在经历了人生早期所有痛苦、怀疑和困惑之后,朗费罗最终与自己的人生和信仰达成和解,唯其有了“复活在我,生命也在我。信我的人虽然死,也必复活”(《约翰福音》)这样的笃信,他才可以做到“死,归也”这样的超脱,才可能将死亡视为另一个更高存在的永生开始。朗费罗《夕阳金焰》的最后两节如此写道:“人生也一样:到了暮年/衰老似幽冥降落;/天上地下焕发的金焰/也能使天地融合。/和平的洪流中,精灵浮游着,/奋发,欢快,又恬静;/在哪儿从地下进入天上,/灵魂已记不分明。”诗人把死亡写成是和平的,恬静的,甚至是愉悦的,生死浑然一体。诗人对待死亡是这么乐观,这么洒脱,表现了一种颇为旷达的生死观。宗教话语作为文化记忆定格在诗歌的语言、意象、情感中,我们所欠上帝的就是一个死亡,上帝迟早会收回去的,我们不欠平庸什么,所以朗费罗在诗歌中呼吁我们要活得高贵。另外,最能体现朗费罗死亡的宗教观的是他的《收割者与花朵———死亡颂》:“有一个收获的人,他的名字叫死亡/他用了他锋利的镰刀,一口气收获了那些谷子/和那生长其中的花草/但是希望却打破了悲哀,它注视着那收获者的脸/那收获者笑着说/我的主需要这些快乐的花朵/它们是世界宝贵的纪念物,在世上,他也做过儿童。/不带凶残,不带怒气,那天来了那收获的人/他是天使来拜访这碧绿的大地,带走了那些香花。……没有死,似乎死的只是转变/人间的生命乃是天堂的生命的边沿,死的是它的大门。她没有死,我们那可爱的孩子/她进入了那个学校,在那里管理的是基督自己,/我们软弱的保证她不再需要。”诗歌语言明净清丽,纯朴自然,哀婉动人,这种宗教的话语在朗费罗的时代人们很容易做到心领神会。这是朗费罗书写的一篇死亡颂,与作者本人的《人生颂》遥相呼应:“你本是尘土,必归于尘土”,“我们能够活得高贵,而当告别人世的时候/留下脚印在时间的沙上”,诗人鼓励我们面对死亡,振作起来:“对任何命运都要敢于担待/不断进取,不断追求/要善于劳动,善于等待。”“无论是在描写一个孩子的生命刚刚来到人间就离世,还是写一个正值青春年华的少女的死亡,或者晚年最亲密的朋友撒手人寰,他的诗歌总是绽放出希望和激励光芒。那些不愿意接受亲友故朋离去的人们是多么渴望这种情感的慰藉。这些美丽的真挚的诗歌词语对于那些悲痛欲绝的人们是有帮助的。他没有书写任何悲伤的音符,(对上帝的)怀疑从未穿越他温柔的心空。但是,他能够看清自己的内心世界:他有一双先知的眼睛看透生活的孤独,我们坐在他的身边,听他娓娓道来的思想,那些曾令我们沮丧的潮水般的精神情感重新燃起了希望,那是永生的希望!”[3]166朗费罗用诗歌表现自己的宗教体验、宗教理趣,具有强烈的哲理的光芒。诗人使诗歌与宗教一样焕发了神圣的光环,照耀着人类黑暗现实的时空,给人的心灵以希望的温度、高度、亮度、宽度、厚度和纯度。

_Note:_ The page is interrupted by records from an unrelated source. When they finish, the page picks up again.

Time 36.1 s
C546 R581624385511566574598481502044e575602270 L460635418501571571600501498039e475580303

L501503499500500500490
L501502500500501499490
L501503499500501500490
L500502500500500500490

艾略特认为,文学的伟大性在于只有把宗教精神与宗教感受力包括在内才能使它完满。对于朗费罗而言,宗教是人生心灵解脱的一个重要方式,诗人的宗教话语是升华了宗教含义的皈依体验。当朗费罗肩负起犹如教徒一般的艺术使命的时候,他以宗教精神和宗教感受力来处理复杂的现实经验,如教徒一般有着为艺术而殉道的精神情怀,没有这种精神情怀的抚育,朗费罗就不可能获得高山仰止的名声。

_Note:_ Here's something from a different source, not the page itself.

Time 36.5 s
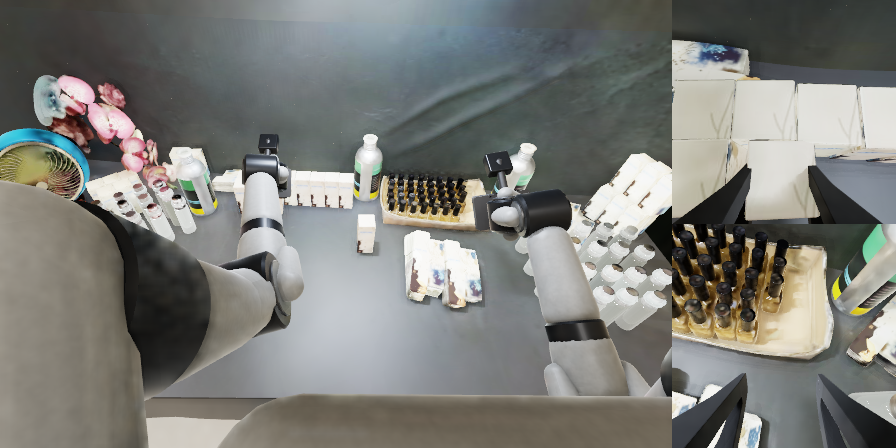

朗费罗宗教思想的产生主要源于美国19世纪的社会现状。从某种意义上说,美国建国初期的文化可以称为一种宗教文化,它是美国价值观、伦理道德观和社会凝聚力的核心。朗费罗出生成长在宗教气息浓厚的牧师家庭,这样的家庭往往是启蒙知识分子的摇篮。朗费罗自小就耳濡目染了基督教的教义和伦理,并有得天独厚的机会接触到各种神学思想,这不但对其早年的思想有不可估量的塑造作用,同时也为其后来的宗教诗歌创作打下了坚实的理论基础。朗费罗的弟弟在谈到朗费罗的宗教信仰时说:“宗教贯穿他的生命。他的心是虔诚的,他对生命和死亡的想法基本上是愉快的,有希望的,乐观的。他不在乎其讨论神学,但他认为在世界上和在宇宙中有万能的主宰。”朗费罗的妻子芬尼,也是来自一个唯一神教派教徒的家庭。通过家庭的纽带,宗教话语与日常生活紧密地联系在了一起,并影响了朗费罗的诗歌创作。朗费罗的女儿爱丽斯曾经很高兴地告诉她父亲的崇拜者:“她的父亲是出生在唯一神教派教徒的家庭,他的一生从未改变宗教信仰。”朗费罗在《路旁旅店故事集》曾讲述他的宗教信仰:“带着虔诚的步子来到世间/不是要将造物主驱逐/而是为了深入的朝拜造物主/创建一个普通的教会/传播神圣的上帝之爱/满足众多的人类之需”。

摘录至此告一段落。